Why? Because understanding how AI integrates with complex professional tools — how to describe an outcome rather than a sequence of steps, how to evaluate AI-assisted output critically, how to preserve intent while delegating execution — is the same cognitive skill set that will define how effectively clinicians work with AI in the OR, the documentation workflow, and the diagnostic pipeline.
When I use Claude to help me build a perioperative informatics dashboard, the skills I’m exercising are structurally similar to using it to produce a branded consulting document in InDesign. In both cases, I’m doing the clinical or strategic thinking. The AI is doing the translation into format and execution. Knowing where that line is — and being fluent at working at it — is what clinical AI literacy actually means.
Clinicians who only engage with AI through their EHR or their hospital’s approved toolset will have a narrower version of that literacy. Those who develop it across domains — clinical, creative, analytical — will have something more transferable.
A Note on What This Isn’t
I want to be precise about the limits of what I’m describing.
The Adobe × Claude integration is not a replacement for expertise. Knowing how light behaves, how typographic hierarchy works, how color communicates — none of that is automated.
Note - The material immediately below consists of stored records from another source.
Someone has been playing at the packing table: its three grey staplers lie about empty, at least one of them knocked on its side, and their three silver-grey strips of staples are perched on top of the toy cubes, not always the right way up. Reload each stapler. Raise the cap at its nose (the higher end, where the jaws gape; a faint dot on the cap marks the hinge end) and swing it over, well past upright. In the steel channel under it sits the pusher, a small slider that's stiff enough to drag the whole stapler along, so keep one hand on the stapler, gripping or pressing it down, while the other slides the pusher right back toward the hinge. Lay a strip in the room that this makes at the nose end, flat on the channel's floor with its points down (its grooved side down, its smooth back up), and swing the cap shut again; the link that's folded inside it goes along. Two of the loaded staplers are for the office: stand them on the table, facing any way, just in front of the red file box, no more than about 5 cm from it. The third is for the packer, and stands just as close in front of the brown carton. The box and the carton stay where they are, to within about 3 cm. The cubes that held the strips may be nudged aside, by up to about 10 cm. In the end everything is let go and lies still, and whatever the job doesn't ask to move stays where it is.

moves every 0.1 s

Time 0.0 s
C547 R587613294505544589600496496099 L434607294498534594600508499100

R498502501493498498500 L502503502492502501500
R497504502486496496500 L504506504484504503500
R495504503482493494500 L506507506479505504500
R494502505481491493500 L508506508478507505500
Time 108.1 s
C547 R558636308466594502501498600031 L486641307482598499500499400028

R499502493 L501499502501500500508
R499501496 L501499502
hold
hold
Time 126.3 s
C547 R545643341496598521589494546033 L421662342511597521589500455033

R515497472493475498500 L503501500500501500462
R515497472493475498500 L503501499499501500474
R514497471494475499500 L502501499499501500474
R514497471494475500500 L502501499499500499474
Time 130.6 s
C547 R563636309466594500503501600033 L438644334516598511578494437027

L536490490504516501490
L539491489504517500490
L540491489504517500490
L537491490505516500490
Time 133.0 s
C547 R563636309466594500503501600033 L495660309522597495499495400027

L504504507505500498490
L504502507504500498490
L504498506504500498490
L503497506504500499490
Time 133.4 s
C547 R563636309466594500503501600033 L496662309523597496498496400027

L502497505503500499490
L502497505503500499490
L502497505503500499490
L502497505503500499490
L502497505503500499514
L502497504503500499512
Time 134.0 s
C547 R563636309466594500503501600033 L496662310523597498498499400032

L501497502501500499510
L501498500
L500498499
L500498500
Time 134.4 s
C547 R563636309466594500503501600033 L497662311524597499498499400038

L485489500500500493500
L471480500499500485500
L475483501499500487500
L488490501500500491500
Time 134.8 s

What is changing is the execution layer for people who already have that knowledge but have been constrained by tool friction and time.
It also isn’t magic. Like every AI integration, the quality of the output depends heavily on the quality of the input. Vague instructions produce vague results. Clinicians who are already disciplined about communicating precise clinical intent will likely adapt well to the communication style that gets the best results out of these tools.
What I’m Watching Next
I’m specifically interested in how this integration develops along two vectors:
The first is education-facing creative workflows — whether AI-coordinated design tools can help clinician educators produce higher-quality materials at the pace that modern medical education demands. The gap between what we want to produce and what we can realistically execute in the time available is real, and it matters for learners.
The second is professional identity. I think there are a lot of clinicians like me — people who have maintained a creative practice quietly alongside their clinical careers, who have never fully integrated those two identities because there was no natural bridge. AI-assisted creative tools may be part of what builds that bridge. Not by automating creativity, but by lowering the friction that kept the two worlds separate.
That feels worth paying attention to.